A LUMPHINNANS dad has raised £1,626 in memory of his daughter who died unexpectedly from a heart condition.

Sharon Brown was just 37-years-old when she went to bed one night in June 2016 and never woke up again.

Her father Stuart Hughes has been raising money for the British Heart Foundation (BHF) in the hope that other families won’t have to suffer a similar tragedy.

Stuart, 61, a project material controller, told the Times: “Myself and my wife were on holiday in Turkey at the time – it was just a nightmare.

“She was only 37, just went to bed and never woke up again. The way I would describe it is like there was a short circuit on her heart and she died very suddenly.”

Sharon left behind four children as well as her husband Paul. Her youngest daughter Holly was only two at the time.

Stuart recently took on the challenge of white water rafting six miles down the River Tay from Aberfeldy to raise funds.

He added: “I got the rafting experience for Christmas and a thought came to me that I could raise some money. I wanted to do something and as I’ve got involved with fundraising I’ve got to meet the scientists that the BHF support.

“There are various projects that they are working on and I don’t think people realise how many conditions can be helped through research on the heart. I’m 61 so if I can do it anyone can!

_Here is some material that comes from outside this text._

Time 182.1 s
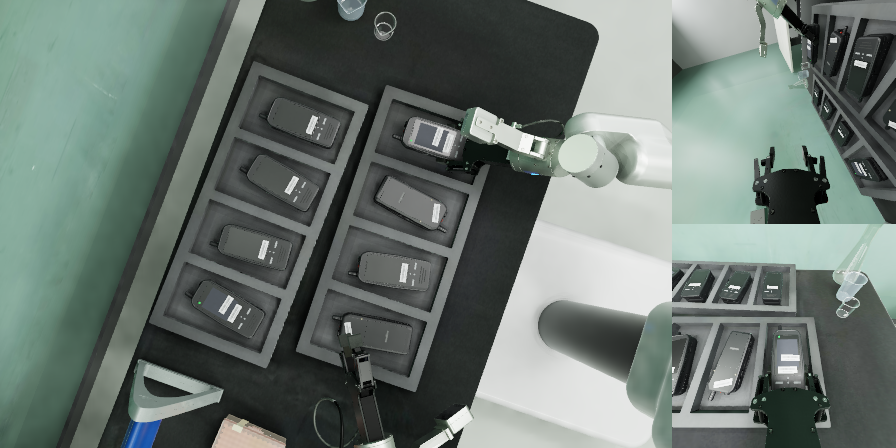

“People were very generous and the amount raised was way above my expectations. However, it could not have been possible without the support of my wife Marjorie, daughter Nicola, Diamonds Bars, Bertie Ross and Andy Johnstone (Fife Bowles).”

Every week 12 people under the age of 40 in the UK die unexpectedly from a heart condition they didn’t know they had. This can be caused by Sudden Arrhythmic Death Syndrome (SADS) just like the condition Sharon had.

Scientists funded by the BHF have been investigating the electrical problems in the heart that lead to SADS, so that we can get better at identifying people at risk and provide treatments to prevent these tragic deaths.

“As well as Sharon there was a young teenage lad from Lumphinnans who was fit as anything playing sport and his heart just stopped working last year too,” Stuart said.

“When Sharon died we were all obviously worried that it might be hereditary but we’ve all be tested apart for the wee ones and none of us have the condition. I have eight grandchildren all together, so it was such a relief to hear that.

“It’s not easy but we are just trying to get the British Heart Foundation a higher profile because they do a heck of a lot. If it saves some other family from going through what we did then it’s a plus.”

Stuart has also been asked to be a voluntary speaker for the British Heart Foundation.

Lisa Robertson, BHF Scotland fundraising manager, said: “We’d like to thank Stuart for taking on this amazing challenge.

“Everyone seemed really touched by his story.

“The fantastic amount that Stuart raised will go towards funding lifesaving and life-changing research which could help with diagnosis and new treatments to minimise the devastation to future families.”